One person goes on vacation and everything else comes to a stand still.
Seems like most people are just sitting on their hands doing nothing and very few are actually productive with anything
One person goes on vacation and everything else comes to a stand still.
Seems like most people are just sitting on their hands doing nothing and very few are actually productive with anything
There is some irony to the downvotes @1brn+1omuNUDN is receiving.
If Price's Law is in effect here, then separating the weakest links should actually improve things. Or at the very least save money by eliminating the dead weight.
That's sounds as a team in Purchasing, they are useless. They always pick the wrong supplier and nobody blames them for their choices. At least the Beach Boys Gang is exposing Purchasing as a useless group including STA, Finance and OCE. Bunch of mo--ns, they do not do any engineering but push their imaginary targets on engineering necks.

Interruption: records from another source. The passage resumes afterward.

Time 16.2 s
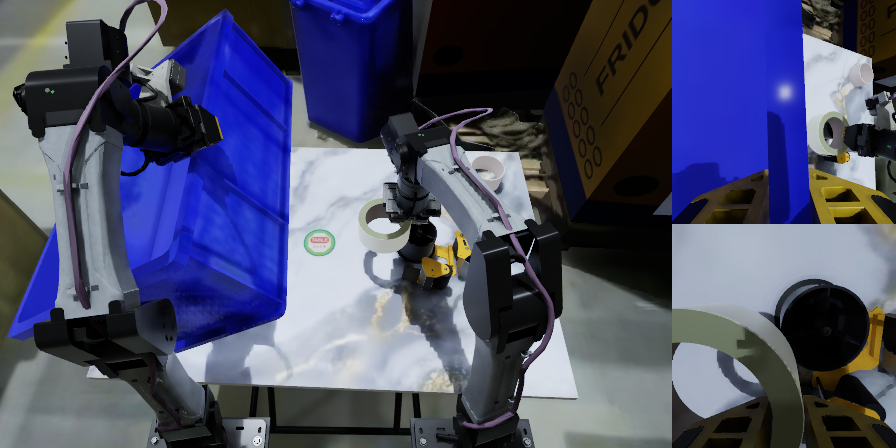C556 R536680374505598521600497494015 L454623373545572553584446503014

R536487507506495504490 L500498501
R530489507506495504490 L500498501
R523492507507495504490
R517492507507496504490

If you check Super CDSID, thore organizations have more heads that UnSE Div. that really does engineering. Even IT are useless, they do not to be full time employees, they do nothing relevant, no real engineering jobs, send them to work at LAP, OAP, KAP, LTPO, STP, VDTP so they appreciate what UAW do.

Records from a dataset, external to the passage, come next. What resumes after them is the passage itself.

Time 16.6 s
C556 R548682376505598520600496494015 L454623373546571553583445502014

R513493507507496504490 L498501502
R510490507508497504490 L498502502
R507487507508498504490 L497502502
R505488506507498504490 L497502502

OP is describing Price's Law: half the output is accomplished by the square root of the number of people involved. Thumb in the air here indicates... that 85% of the white-collar work done here is from a mere 500 people.

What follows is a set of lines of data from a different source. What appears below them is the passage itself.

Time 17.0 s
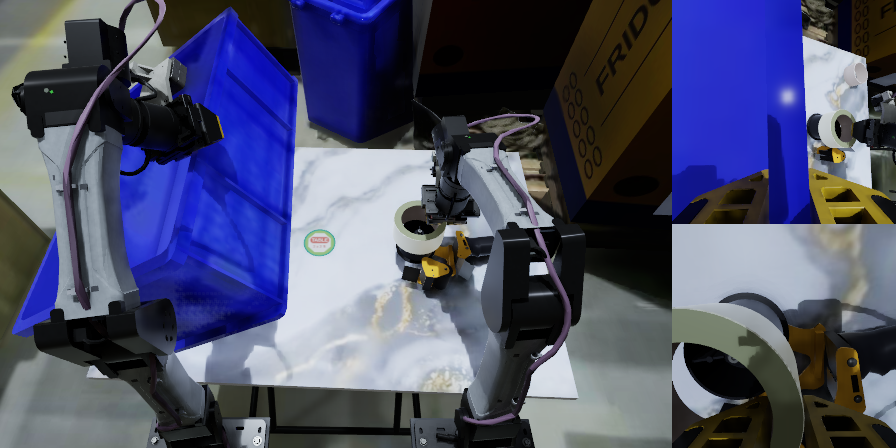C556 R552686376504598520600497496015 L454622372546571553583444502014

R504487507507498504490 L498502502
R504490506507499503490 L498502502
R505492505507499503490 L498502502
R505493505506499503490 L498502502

We used to have redundancies to cover these things.
Used to.
The company will be stronger after the separations.
Agree. This is becoming the norm with all the off-shoring. Manager in NA goes on vacation for a week. Before leaving, gives a list of tasks to his staff in India. Comes back to find out not only did they not complete a thing, now they are taking vacation themselves. Of course, he will probably be separated, b/c his "team" can't perform. You get what you pay for. Stop with the off shoring!
You should have watched the townhall this morning.
Everything is fine.
"Most'? That's quite the leap from your single observation.
Not all teams are as dysfunctional as yours.